The cost is detailed in the report of the Air Travel Trust (ATT) for the year ended 31 March 2020, which puts the compensation total at £444,425,687.
Cook failed on 23 September 2019, prompting the largest-ever peacetime repatriation of more than 150,000 people. Only 45% - 68,000 – had Atol protection, with the UK government picking up the cost of the remaining flights. The ATT refunded “almost 12 times as many customers”.
Speculation about Cook’s predicament led the ATT to increase its insurance excess against a collapse. The report said: “This effectively capped the ATT’s exposure to £250 million, which was within the cash reserves of the Trust at the time of failure.”
In all, claims for eight tour operator failures in the year amounted to £448,459,994, with the next biggest being The Holiday Place, at £3.6 million.
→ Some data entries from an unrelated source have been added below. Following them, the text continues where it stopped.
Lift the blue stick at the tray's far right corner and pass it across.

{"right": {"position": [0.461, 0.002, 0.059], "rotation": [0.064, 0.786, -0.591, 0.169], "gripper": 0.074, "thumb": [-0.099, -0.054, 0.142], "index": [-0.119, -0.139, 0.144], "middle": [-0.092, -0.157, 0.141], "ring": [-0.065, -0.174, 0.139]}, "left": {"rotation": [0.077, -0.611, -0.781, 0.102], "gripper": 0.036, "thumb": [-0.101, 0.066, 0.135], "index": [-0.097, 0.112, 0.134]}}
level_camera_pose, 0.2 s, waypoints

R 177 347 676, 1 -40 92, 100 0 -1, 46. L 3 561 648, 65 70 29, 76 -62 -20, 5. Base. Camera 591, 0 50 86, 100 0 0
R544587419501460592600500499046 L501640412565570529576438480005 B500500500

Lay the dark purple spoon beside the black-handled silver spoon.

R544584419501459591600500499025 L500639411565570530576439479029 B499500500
Other small failures cost £458,301. The enormous sums involved compare with total claims in 2019 of just £3.6 million.
The failures mean the ATTF took a £201 million hit before the pandemic. However, the report says £45 million of cash reserves and borrowing facilities of £75 million mean the fund is still viable. It added: “the Trustees’ expectation is that HMG will provide additional financial support to the ATT as necessary” and concluded: “the ATT has adequate resources available to continue in operational existence for the foreseeable future, being not less than 12 months.”
The ATT is topped up by Atol Protection Contributions. The APC is levied at £2.50 per passenger and contributions in the year remained in line with 2019, at just under £65 million. This was raised from just under 26 million passengers. However, the pandemic has since meant APC contributions have dipped to “approximately one-third of levels in the previous two years”.
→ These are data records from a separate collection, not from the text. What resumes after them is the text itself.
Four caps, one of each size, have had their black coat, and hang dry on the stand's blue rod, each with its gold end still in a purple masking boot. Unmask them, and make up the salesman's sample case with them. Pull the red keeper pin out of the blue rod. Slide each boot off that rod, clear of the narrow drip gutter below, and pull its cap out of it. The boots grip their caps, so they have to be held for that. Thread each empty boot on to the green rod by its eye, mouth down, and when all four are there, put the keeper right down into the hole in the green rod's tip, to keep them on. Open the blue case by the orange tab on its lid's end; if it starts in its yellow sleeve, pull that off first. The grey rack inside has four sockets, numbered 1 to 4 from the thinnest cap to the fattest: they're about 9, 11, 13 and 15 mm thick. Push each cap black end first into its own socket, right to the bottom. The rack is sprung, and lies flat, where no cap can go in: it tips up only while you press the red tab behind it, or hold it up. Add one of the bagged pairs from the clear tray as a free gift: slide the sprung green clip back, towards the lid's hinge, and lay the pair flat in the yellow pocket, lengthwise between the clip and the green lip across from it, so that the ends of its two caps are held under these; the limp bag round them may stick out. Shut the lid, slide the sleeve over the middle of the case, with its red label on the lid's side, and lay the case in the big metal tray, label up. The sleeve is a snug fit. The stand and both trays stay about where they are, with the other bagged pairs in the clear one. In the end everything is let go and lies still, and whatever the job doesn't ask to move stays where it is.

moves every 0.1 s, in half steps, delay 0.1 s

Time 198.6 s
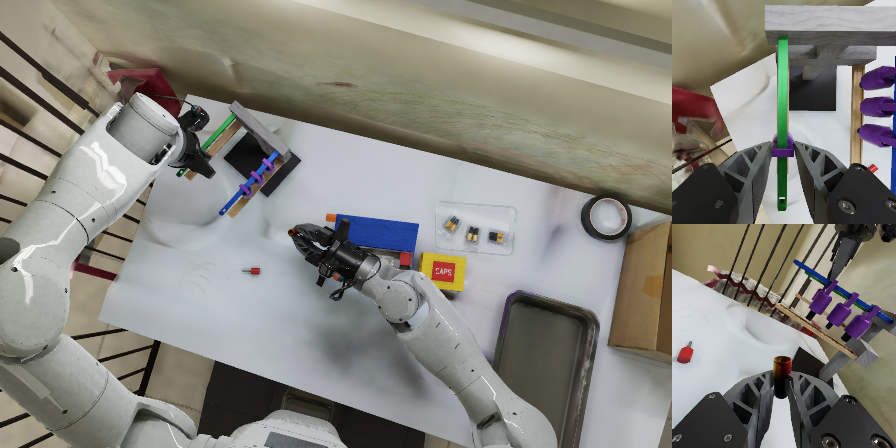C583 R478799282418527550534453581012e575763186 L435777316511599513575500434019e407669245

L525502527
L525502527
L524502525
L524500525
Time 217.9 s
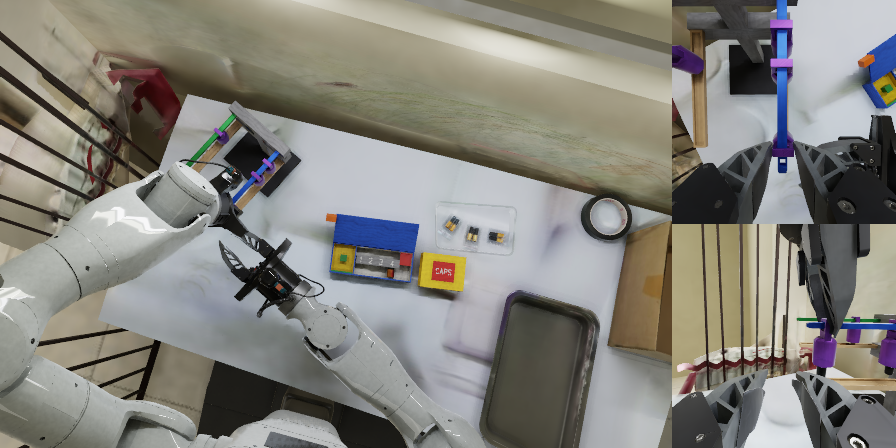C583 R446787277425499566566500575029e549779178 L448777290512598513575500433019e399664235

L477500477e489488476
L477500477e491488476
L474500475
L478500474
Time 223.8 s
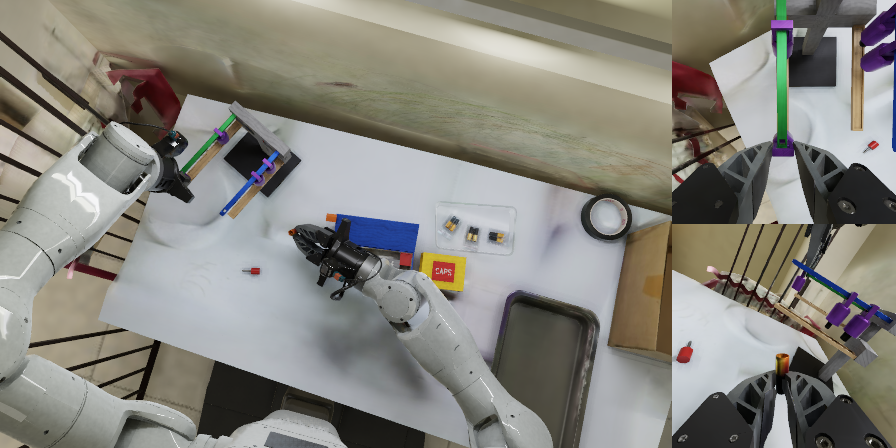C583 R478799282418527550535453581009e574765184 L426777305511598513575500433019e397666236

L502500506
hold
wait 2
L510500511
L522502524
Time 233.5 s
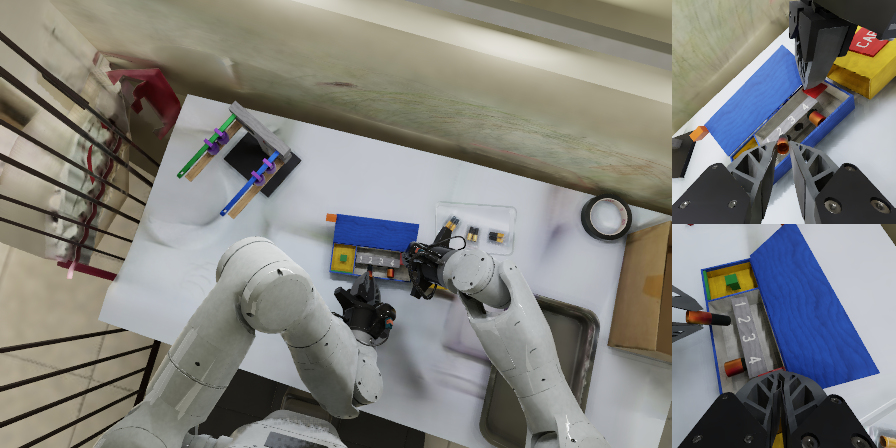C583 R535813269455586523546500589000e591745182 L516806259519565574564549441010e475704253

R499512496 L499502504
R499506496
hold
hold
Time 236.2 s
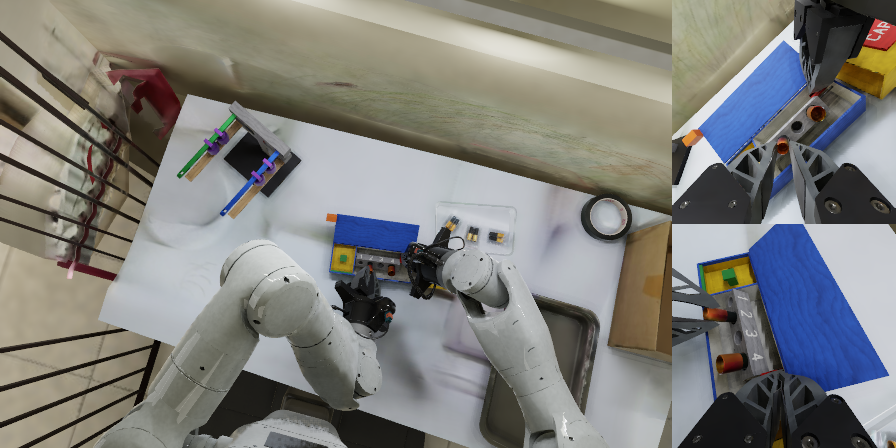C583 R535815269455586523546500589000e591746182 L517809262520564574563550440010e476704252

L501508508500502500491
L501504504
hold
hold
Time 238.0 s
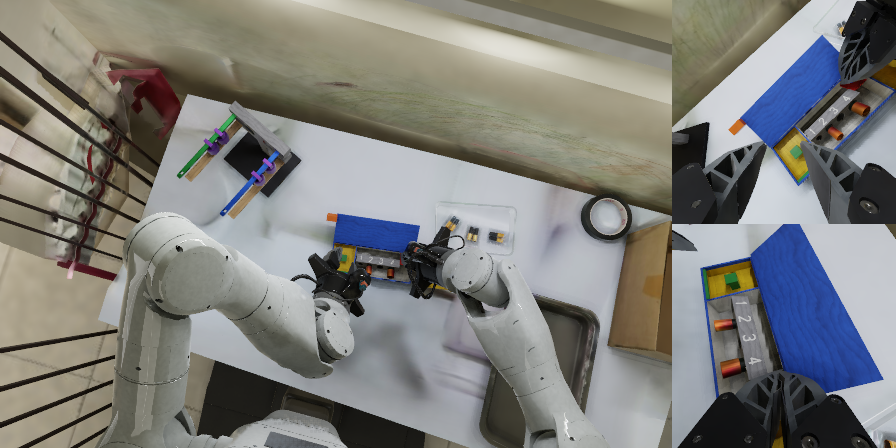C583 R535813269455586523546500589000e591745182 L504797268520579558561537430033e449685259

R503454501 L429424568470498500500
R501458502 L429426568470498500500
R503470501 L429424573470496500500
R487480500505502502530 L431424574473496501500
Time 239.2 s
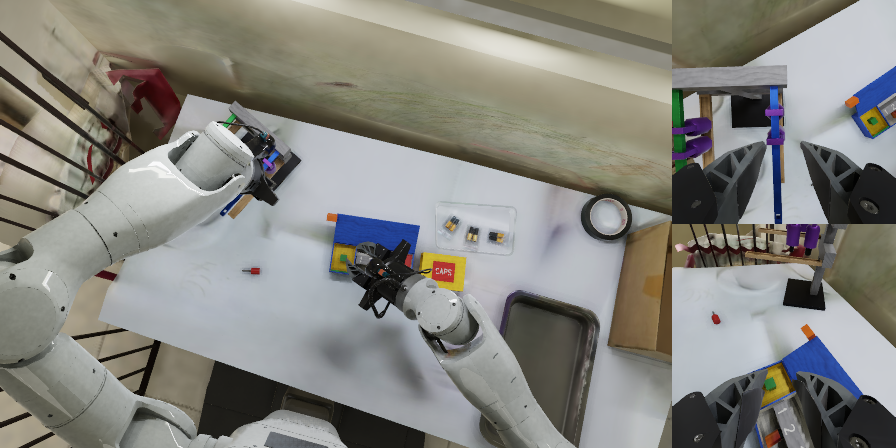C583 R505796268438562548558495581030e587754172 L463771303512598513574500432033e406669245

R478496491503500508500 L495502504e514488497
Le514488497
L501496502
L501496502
The report highlights how payments were made following the Cook collapse to those who had booked through agents or who had used Cook’s payment scheme.
The report said: “Following on from the process first adopted with Monarch, consumers that had booked through retail travel agents were refunded without having to first wait for their agent to forward any ‘pipeline’ monies they were holding, with the reconciliation taking place behind the scenes.”
In addition, Cook was the first Atol failure involving direct debit instalment payments and more than £90 million was refunded automatically to 91,000 customers via GoCardless.